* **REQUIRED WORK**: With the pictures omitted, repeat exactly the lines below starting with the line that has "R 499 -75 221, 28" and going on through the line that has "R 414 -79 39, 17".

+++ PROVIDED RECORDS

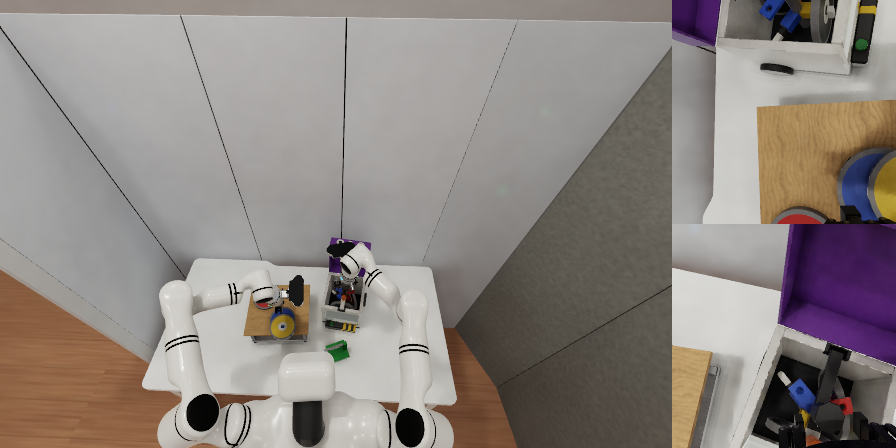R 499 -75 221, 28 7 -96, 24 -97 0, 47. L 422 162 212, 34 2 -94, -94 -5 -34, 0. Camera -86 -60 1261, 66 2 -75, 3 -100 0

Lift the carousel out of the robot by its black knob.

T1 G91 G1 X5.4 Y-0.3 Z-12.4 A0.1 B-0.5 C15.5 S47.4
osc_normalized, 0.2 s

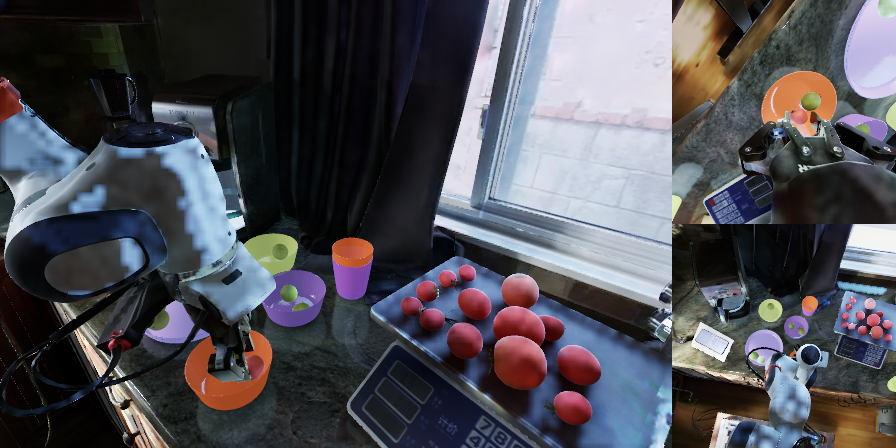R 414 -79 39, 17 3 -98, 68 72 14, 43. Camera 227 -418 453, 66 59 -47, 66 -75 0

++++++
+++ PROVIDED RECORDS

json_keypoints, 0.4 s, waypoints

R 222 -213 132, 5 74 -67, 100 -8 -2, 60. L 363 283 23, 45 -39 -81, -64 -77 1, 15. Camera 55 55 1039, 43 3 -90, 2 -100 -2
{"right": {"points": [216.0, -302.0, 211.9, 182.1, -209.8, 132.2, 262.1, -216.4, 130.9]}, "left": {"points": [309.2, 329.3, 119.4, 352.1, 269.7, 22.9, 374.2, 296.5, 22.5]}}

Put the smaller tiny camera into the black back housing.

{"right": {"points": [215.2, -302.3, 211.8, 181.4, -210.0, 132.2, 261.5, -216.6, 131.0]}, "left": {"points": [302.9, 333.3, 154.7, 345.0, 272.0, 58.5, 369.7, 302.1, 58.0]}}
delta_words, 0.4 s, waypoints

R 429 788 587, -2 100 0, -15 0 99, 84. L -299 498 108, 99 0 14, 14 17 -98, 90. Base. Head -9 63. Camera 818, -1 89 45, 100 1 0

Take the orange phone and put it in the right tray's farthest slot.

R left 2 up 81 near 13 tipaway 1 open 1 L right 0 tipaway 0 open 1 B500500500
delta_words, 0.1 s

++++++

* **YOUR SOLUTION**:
R 499 -75 221, 28 7 -96, 24 -97 0, 47. L 422 162 212, 34 2 -94, -94 -5 -34, 0. Camera -86 -60 1261, 66 2 -75, 3 -100 0

Lift the carousel out of the robot by its black knob.

T1 G91 G1 X5.4 Y-0.3 Z-12.4 A0.1 B-0.5 C15.5 S47.4
osc_normalized, 0.2 s

R 414 -79 39, 17 3 -98, 68 72 14, 43. Camera 227 -418 453, 66 59 -47, 66 -75 0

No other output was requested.